Филипп слушал и костерил себя последними словами. «Как я мог вести охоту на этих чистых душой и помыслами девчушек, впервые оторванных от дома и родителей?! Как я мог забыть, что у меня тоже дочери?!» – спрашивал он себя с возмущением. Домников запомнил, что когда Катя говорила о зеркальце в костяном футляре, то упомянула, что ей его подарил папа. Дети, называющие своих отцов за глаза «папой», несомненно, любят своего родителя. Филипп тоже в детстве и сейчас называл отца только папой, несмотря на то, что тот развёлся с матерью и создал новую семью. Отец с раннего детства был любим Филиппом. Отец оставался добрым и чувствительным к сыну. Однако самые приятные и радостные чувства вызывал отец у Филиппа в детстве, когда приходил в садик забирать его домой. Ничто так не радует детей в садике, как приход родителей за ними раньше времени. Отец словно хорошо знал это. Все дети ещё ели печенье с киселём на полднике после дневного сна, а отец уже приходил за ним. Филипп счастливый на глазах всей группы радостно оставлял без всякого сожаления недоеденным полдник, поворачивался к друзьям и объявлял радостно, что за ним уже пришли. Дети с завистью провожали Филиппа взглядом. Молодая воспитательница почему-то всегда краснела, когда отец улыбаясь, разговаривал с ней о чем-то. Если это было зимой, то отец усаживал сына на санки и быстро вёз его по утоптанным снежным тропинкам в сосновом бору. Радости Филиппа не было предела.
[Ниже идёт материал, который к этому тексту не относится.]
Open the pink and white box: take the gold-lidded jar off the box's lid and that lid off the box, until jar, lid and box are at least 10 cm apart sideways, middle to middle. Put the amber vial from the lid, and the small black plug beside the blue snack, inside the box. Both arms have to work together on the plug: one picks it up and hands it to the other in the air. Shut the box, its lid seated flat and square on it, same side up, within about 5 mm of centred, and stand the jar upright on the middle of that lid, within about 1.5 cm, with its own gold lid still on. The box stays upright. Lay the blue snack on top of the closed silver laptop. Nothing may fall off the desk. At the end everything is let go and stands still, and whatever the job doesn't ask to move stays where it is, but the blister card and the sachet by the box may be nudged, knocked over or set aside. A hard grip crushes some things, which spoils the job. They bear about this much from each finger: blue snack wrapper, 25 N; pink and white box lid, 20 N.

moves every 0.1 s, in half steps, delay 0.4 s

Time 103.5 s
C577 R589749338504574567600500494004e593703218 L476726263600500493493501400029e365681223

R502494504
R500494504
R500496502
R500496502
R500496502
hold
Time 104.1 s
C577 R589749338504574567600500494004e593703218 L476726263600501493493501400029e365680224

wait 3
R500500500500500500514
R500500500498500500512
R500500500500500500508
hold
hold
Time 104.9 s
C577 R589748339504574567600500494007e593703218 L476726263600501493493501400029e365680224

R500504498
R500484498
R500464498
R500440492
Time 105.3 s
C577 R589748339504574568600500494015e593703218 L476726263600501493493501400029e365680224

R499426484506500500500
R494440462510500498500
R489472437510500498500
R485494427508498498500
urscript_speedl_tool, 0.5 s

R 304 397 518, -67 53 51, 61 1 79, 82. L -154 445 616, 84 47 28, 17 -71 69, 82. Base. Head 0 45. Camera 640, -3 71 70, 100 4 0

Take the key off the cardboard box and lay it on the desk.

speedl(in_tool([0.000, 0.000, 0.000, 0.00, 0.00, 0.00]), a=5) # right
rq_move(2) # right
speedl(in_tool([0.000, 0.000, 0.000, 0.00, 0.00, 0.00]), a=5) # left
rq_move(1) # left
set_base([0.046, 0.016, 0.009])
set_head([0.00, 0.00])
В группе всегда имелись дети, за которыми родители приходили позже всех. Эти дети оставались в группе уже только с нянями, что задерживались допоздна для уборки комнат. Ребята эти выглядели несчастными и жалкими. Няни нервничали из-за того, что им надо оставаться после уборки, и невезучие дети чувствовали всю эту нелюбовь на себе. Няни ворчали и ругали непутёвых родителей малышей. Детей этих было немного – на весь садик пять или шесть человек. Их собирали со всех групп в одной комнате, где дети часто с влажными глазами и с большой надеждой смотрели в окна. Несчастные дети прижимались своими детскими лбами к холодному стеклу, пряча от нянечек глаза, полные слез от обиды за родителей, и в каждом прохожем эти дети искали сходство со своими мамой и папой.
Филипп неожиданно подумал, а как дочери будут вспоминать его, хотя по сегодняшний день они называли его только папой, потому что Филипп любил их безумно, и дочери чувствовали это. Филипп тоже, как и его отец, ходил в садик забирать дочерей после работы, благо они ходили в один сад, но в разные группы. Жена Александра приезжала с работы в семь вечера, а Филипп освобождался раньше, поэтому чаще всего и забирал дочерей.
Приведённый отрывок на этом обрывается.